In computer science lingo, this fact about selection sort is described as "using O(n) space" (O(n) is pronounced "Oh of N"). The n means "however many items there are" and the capital letter O with parentheses is a (very academic) way of notating algorithm efficiency, called "Big-Oh notation." We use n instead of 4 here because if we had five rows instead of four, the same fact ("there are always the same number of total rows across both tables as the number of rows that we started with in the first table") could be truthfully asserted. In the case of having five rows instead of four, there will always be five total rows, so n is a stand-in for whatever that number happens to be for a given dataset's size.

Time

Another thing to notice about selection sort is that to find the team with the most wins, you have to take a step (check each row of the original table) however many number of times there are rows in that table. Of course, how much real time a single "step" takes (1 second or 1 microsecond, etc.) depends on how fast your computer is. The faster your computer, the faster it will be able to accomplish whatever it needs to do in each step.

Even a very slow computer might be fast enough if you only have four items to work on.
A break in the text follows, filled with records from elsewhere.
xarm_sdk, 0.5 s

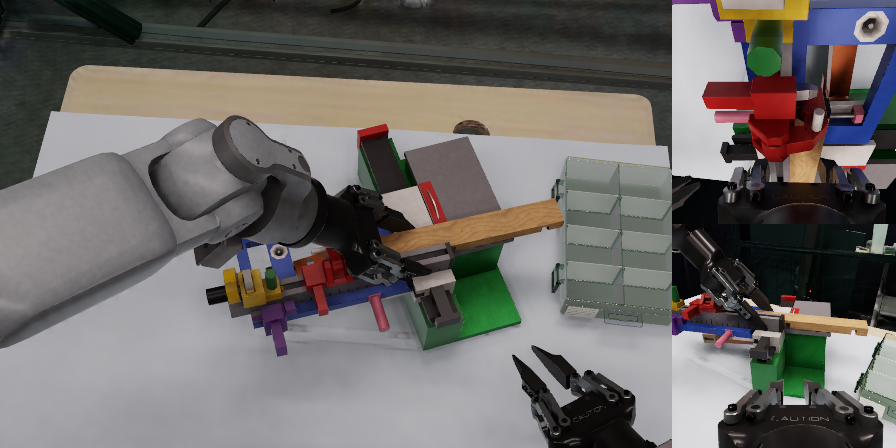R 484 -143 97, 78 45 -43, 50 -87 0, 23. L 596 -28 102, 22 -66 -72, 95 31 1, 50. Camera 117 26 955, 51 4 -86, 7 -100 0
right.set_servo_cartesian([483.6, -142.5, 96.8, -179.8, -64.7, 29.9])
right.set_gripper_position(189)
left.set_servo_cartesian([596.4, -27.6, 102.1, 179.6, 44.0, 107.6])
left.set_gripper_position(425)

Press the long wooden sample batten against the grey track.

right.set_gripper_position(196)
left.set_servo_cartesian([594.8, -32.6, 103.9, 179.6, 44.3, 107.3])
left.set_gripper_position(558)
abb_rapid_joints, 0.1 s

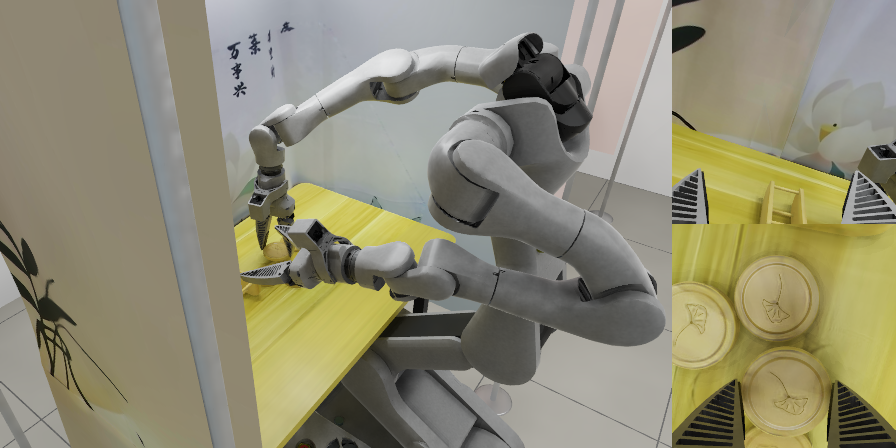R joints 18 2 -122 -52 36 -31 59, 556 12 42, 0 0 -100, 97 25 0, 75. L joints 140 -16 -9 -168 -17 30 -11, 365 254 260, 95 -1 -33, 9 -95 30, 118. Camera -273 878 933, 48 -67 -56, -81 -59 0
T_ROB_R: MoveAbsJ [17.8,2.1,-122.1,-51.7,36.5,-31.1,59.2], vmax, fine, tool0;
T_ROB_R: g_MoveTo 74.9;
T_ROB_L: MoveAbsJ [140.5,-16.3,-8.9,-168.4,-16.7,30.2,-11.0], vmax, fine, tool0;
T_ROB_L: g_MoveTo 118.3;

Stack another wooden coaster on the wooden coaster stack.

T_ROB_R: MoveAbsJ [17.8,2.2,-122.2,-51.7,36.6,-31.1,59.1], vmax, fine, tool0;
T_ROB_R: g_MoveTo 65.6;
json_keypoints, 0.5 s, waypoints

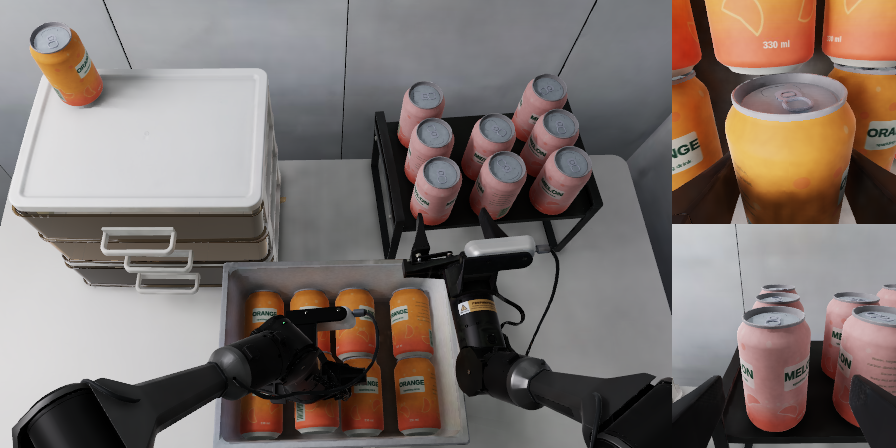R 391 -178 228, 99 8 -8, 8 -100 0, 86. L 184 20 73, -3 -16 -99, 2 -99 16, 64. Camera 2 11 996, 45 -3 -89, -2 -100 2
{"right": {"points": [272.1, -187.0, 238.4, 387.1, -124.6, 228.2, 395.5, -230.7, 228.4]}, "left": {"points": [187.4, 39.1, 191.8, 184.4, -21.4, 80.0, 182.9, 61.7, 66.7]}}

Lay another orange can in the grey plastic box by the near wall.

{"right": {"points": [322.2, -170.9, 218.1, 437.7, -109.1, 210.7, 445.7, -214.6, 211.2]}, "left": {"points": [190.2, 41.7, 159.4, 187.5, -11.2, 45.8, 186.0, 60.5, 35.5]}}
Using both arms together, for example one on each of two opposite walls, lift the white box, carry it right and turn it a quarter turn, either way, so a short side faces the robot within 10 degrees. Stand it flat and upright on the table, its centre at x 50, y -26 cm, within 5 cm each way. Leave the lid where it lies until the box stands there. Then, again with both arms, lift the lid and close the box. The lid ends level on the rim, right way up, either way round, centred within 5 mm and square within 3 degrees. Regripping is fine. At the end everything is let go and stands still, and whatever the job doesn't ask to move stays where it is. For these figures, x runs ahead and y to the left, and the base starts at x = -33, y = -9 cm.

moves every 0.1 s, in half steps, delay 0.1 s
With so few items, you may not even need a computer! But the whole point of using computers in the first place is to work on datasets that are too big to work on by hand. What if we had many more than just four teams? What if we had one hundred teams, or one thousand teams, or ten thousand teams?

That's a pretty subtle wrinkle, so let's work it out.

In our example, there are four rows, so we say the number equals four, or n = 4. In other words, it takes 4 steps to be sure we've found the very highest number (to find the team with the most wins) because we need to look at the number of wins of each team at least once. Then, to find each next-highest number (so we end up ordering the teams in a leaderboard), it takes n - 1 steps.

  1. On the first pass, when n begins at 4, it takes four steps to find the most-winning team.
    • After we found that team and remove them from the original table, we also have to look at each remaining team's row at least once. Since we've removed one, there will now be three left.
  2. Next, we repeat the process we went through when n was 4 to find the team with the second-most wins, except this time n is 3.
    • So far, we've taken seven steps: 4 to find the most-winning team, and another 3 to find the second-most winning team (4 + 3).
  3. When we start looking for the third-most winning team, there are only two teams remaining, but we still have to look at both of them, which takes us two steps.
    • Now we've taken 4 + 3 + 2 steps.
  4. At this point, we have only one team left, and one more step to take, which means the whole process takes 4 + 3 + 2 + 1 total steps.

Let's look at that pattern again, more visually. Each circle represents a step:

 o o o o    <--   4 steps/items to start, remove one
  o o o     <-- + 3 steps/items remaining, remove one
   o o      <-- + 2 steps/items remaining, remove one
    o       <-- + 1 step remaining, remove it
                ---------
                10 total steps

But what if we had ten teams? Let's draw that again, but starting with ten instead of four:

 o o o o o o o o o o    <--  10 steps
  o o o o o o o o o     <-- + 9 steps
   o o o o o o o o      <-- + 8 steps
    o o o o o o o       <-- + 7 steps
     o o o o o o        <-- + 6 steps
      o o o o o         <-- + 5 steps
       o o o o          <-- + 4 steps
        o o o           <-- + 3 steps
         o o            <-- + 2 steps
          o             <-- + 1 step
                            ---------
                            55 total steps

This results in a clear (triangular) pattern. Here's a table showing that same pattern for every value of n between 1 and 10:

Rows (n) Total steps
1 1
2 3
3 6
4 10
5 15
6 21
7 28
8 36
9 45
10 55
100 5,050
1,000 500,500
10,000 50,005,000

The thing to pay attention to is that the more items (rows) we have, the bigger the difference between the last total number of steps and the new total number of steps are. This difference grows at a rate proportional to the number of items we add, i.e., it grows by exactly n. That may make intuitive sense to you already, because each time we add a row, we are adding n steps. The wrinkle is that these are an additional n steps, not a total of n steps.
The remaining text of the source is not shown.